Kapolres Bogor Tegaskan Perang Terhadap Peredaran Miras Selama Bulan Puasa
Kapolres Bogor, AKBP Wikha Ardilestanto, mengumumkan tindakan tegas terhadap peredaran minuman keras (miras) selama bulan suci Ramadhan. Ia menekankan bahwa minuman beralkohol menjadi salah satu faktor utama yang memicu gangguan keamanan dan ketertiban masyarakat.
Menurutnya, miras dapat memengaruhi kesadaran pengonsumsinya, sehingga berpotensi menyebabkan tindakan kriminalitas. Oleh karena itu, ia menegaskan komitmen pihak kepolisian untuk menjaga kondusivitas lingkungan selama bulan puasa.
“Kami ingin memastikan tidak ada gesekan di masyarakat,” ujarnya pada Senin (2/3/2026).

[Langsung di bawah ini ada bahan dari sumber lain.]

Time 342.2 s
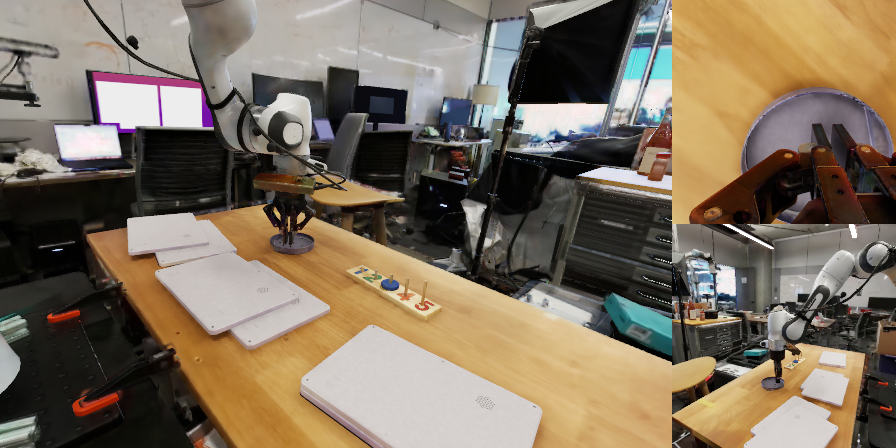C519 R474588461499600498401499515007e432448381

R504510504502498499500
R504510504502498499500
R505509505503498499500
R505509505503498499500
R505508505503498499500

Untuk mencapai tujuan tersebut, pihaknya akan meningkatkan giat patroli, khususnya di tempat-tempat penjualan miras.
AKBP Wikha Ardilestanto juga memastikan bahwa tempat-tempat yang masih menjual minuman keras akan ditindak tegas. Ia menekankan bahwa tindakan ini dilakukan bersama dengan Forkopimda Kabupaten Bogor, yang memiliki komitmen kuat dalam menjaga keamanan dan kenyamanan bagi warga setempat.
“Saya imbau kepada pemilik usaha atau pelaku yang masih menjual miras agar segera menertibkan diri, karena kami akan melakukan penertiban setiap malam,” tambahnya.
Selain itu, ia juga mengimbau masyarakat untuk memanfaatkan bulan Ramadhan dengan kegiatan positif. Ia menilai bahwa aktivitas yang bermanfaat dapat mencegah terjadinya konflik atau gesekan antarwarga.
“Isi waktu Ramadhan dengan hal-hal yang baik dan bermanfaat, sehingga tidak ada lagi masalah di tengah masyarakat,” katanya.
Langkah-Langkah yang Dilakukan Pihak Berwenang
Untuk mendukung upaya tersebut, beberapa langkah telah diambil oleh aparat kepolisian:
- Peningkatan Patroli: Pihak kepolisian akan memperkuat kehadiran di wilayah-wilayah yang rawan peredaran miras.
- Penindakan Tegas: Tempat-tempat yang masih menjual minuman keras akan diberikan sanksi sesuai aturan hukum yang berlaku.
- Kerja Sama dengan Forkopimda: Kolaborasi dengan lembaga lain seperti TNI dan pemerintah daerah akan diperkuat untuk menciptakan lingkungan yang aman.
- Sosialisasi Kepada Masyarakat: Informasi tentang larangan menjual miras selama Ramadhan akan disampaikan secara luas.
Pentingnya Kesadaran Masyarakat
Meski tindakan tegas telah diambil, keberhasilan program ini sangat bergantung pada kesadaran masyarakat. AKBP Wikha Ardilestanto menekankan bahwa masyarakat harus aktif dalam menjaga lingkungan mereka sendiri.
Ia menyarankan agar masyarakat lebih proaktif dalam melaporkan kegiatan ilegal yang ditemui, serta ikut serta dalam kegiatan sosial yang bermanfaat selama bulan puasa.
“”
Dengan kombinasi tindakan tegas dari aparat dan partisipasi aktif masyarakat, diharapkan keamanan dan ketertiban di Kabupaten Bogor tetap terjaga selama bulan Ramadhan.